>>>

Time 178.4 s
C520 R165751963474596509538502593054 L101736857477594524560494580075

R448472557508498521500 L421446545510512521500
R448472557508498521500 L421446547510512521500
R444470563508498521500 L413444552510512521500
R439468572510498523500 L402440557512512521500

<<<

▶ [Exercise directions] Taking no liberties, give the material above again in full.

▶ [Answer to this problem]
Time 178.4 s
C520 R165751963474596509538502593054 L101736857477594524560494580075

R448472557508498521500 L421446545510512521500
R448472557508498521500 L421446547510512521500
R444470563508498521500 L413444552510512521500
R439468572510498523500 L402440557512512521500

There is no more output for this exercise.